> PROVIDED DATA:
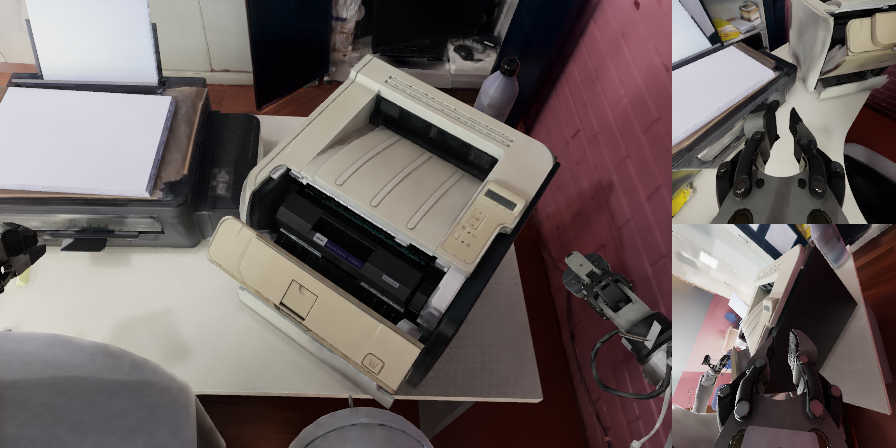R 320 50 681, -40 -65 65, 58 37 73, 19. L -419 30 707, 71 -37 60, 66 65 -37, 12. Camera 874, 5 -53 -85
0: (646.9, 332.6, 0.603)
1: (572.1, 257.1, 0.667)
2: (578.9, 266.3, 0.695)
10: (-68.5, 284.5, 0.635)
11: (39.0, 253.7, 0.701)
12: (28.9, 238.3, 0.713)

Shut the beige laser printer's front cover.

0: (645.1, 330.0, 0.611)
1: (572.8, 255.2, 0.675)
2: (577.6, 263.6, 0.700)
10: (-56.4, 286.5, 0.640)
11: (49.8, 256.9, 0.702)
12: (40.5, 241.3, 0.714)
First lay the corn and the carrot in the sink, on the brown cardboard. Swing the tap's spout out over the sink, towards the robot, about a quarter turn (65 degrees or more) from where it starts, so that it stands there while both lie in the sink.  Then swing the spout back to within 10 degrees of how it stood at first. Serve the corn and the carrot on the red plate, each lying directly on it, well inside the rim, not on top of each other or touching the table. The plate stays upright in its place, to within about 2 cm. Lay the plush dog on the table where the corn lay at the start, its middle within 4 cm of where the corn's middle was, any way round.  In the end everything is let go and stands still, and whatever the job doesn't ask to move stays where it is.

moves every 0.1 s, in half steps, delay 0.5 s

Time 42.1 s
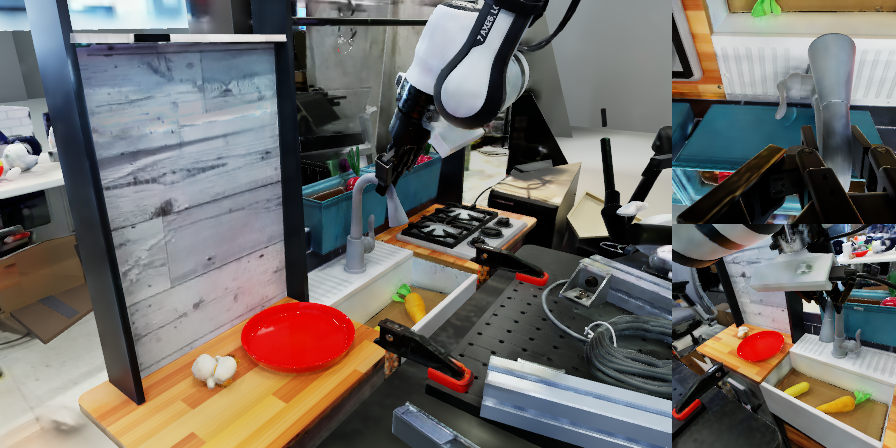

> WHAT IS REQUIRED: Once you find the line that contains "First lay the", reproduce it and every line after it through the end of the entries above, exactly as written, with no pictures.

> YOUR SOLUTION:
First lay the corn and the carrot in the sink, on the brown cardboard. Swing the tap's spout out over the sink, towards the robot, about a quarter turn (65 degrees or more) from where it starts, so that it stands there while both lie in the sink.  Then swing the spout back to within 10 degrees of how it stood at first. Serve the corn and the carrot on the red plate, each lying directly on it, well inside the rim, not on top of each other or touching the table. The plate stays upright in its place, to within about 2 cm. Lay the plush dog on the table where the corn lay at the start, its middle within 4 cm of where the corn's middle was, any way round.  In the end everything is let go and stands still, and whatever the job doesn't ask to move stays where it is.

moves every 0.1 s, in half steps, delay 0.5 s

Time 42.1 s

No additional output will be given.